The Holly Hunter character has already broken a major social taboo by bearing and keeping a child out of wedlock. In returning to her family home, she becomes mute---one of her only weapons against the family she clearly resents. She permits herself to be used like property by going into an arranged marriage. (I missed the very beginning of the movie, so I may be misinterpreting some of the set-up.)

The Sam Neill character represents "civilization" on the frontier. While arranging for marriage and treating his new wife and her possessions as property, he is very Victorian and does not force himself upon her, "as is his right." He waits for her to become "more affectionate" towards him, and generally treats her civilly except for his using her piano as a bartering chip. When he finally cracks, it is expressed in physical violence (but not sexual violence).

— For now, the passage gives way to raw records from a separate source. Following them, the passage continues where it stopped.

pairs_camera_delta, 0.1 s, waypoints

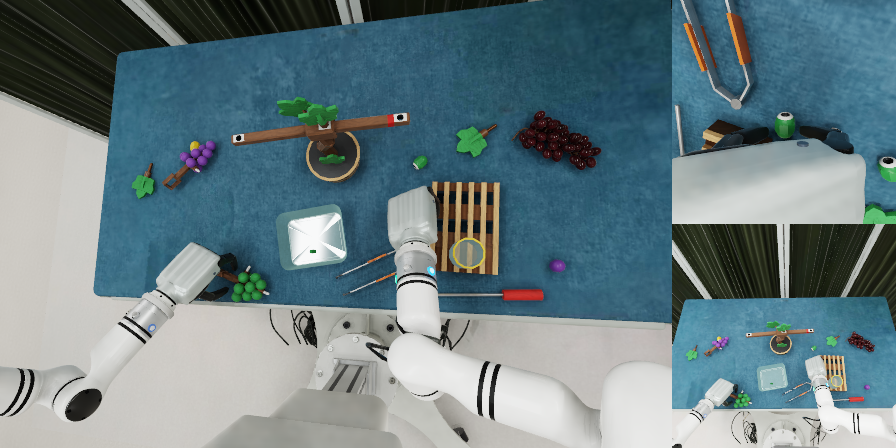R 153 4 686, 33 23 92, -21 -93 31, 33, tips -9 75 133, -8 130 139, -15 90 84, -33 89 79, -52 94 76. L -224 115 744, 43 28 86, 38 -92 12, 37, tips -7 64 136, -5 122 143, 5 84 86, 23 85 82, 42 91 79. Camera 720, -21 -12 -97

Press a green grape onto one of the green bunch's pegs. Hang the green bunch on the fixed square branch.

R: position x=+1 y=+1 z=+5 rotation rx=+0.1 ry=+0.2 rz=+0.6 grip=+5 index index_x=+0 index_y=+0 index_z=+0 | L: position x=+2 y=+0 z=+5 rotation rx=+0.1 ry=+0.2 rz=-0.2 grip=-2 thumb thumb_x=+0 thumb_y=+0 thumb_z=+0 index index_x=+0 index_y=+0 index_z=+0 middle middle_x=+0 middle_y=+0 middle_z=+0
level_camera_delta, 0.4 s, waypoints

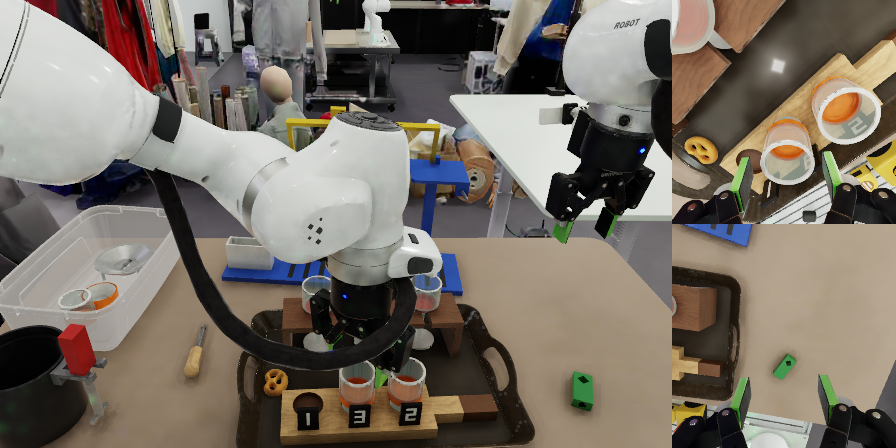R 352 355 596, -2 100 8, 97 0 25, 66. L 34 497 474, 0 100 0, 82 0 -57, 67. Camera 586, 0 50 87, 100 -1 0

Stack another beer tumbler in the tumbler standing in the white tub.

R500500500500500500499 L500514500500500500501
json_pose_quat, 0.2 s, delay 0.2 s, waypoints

The Harvey Keitel character is the "bridge" between European civilization and the Maori, as well is being a sort of "sexual bridge." At times he behaves brutishly towards Eda, but he never really does anything completely outrageous. He is drawn towards Eda and towards her music. He bargains with Eda in ways that are appalling. But they fall in love despite their overly-business-like bargaining.

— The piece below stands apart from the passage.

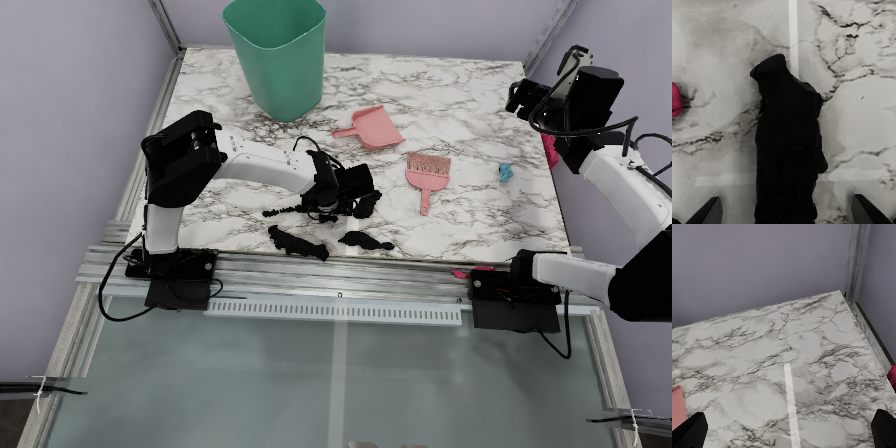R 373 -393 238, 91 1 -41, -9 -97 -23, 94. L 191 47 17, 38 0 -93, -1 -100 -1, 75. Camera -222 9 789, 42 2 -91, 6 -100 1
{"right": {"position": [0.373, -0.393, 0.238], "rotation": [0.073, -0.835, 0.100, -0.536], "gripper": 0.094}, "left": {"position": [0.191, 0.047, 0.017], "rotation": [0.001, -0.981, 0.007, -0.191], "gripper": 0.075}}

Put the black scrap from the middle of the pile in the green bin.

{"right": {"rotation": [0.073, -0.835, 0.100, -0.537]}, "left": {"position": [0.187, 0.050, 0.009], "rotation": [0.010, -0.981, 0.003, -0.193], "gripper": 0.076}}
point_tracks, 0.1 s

When Campion shot the erotic scenes in the movies, they were clearly from Eda's viewpoint. Neill, in particular, was something of a toy. Sex scenes in American movies are almost always focused on the woman, especially on her breasts, and it gets tiresome. Campion avoided these sorts of cliches.

While I don't agree this movie is "overblown," it is "weighty." The happy ending rather surprised me, because it played in counter-point to the near-tragedies earlier in the film (kind of the reverse of Thelma & Louise!).